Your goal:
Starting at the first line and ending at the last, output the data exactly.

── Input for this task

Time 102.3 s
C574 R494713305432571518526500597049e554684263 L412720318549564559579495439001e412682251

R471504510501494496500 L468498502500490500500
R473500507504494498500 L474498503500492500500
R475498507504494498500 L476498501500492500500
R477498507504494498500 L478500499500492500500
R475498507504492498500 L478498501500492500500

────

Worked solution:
Time 102.3 s
C574 R494713305432571518526500597049e554684263 L412720318549564559579495439001e412682251

R471504510501494496500 L468498502500490500500
R473500507504494498500 L474498503500492500500
R475498507504494498500 L476498501500492500500
R477498507504494498500 L478500499500492500500
R475498507504492498500 L478498501500492500500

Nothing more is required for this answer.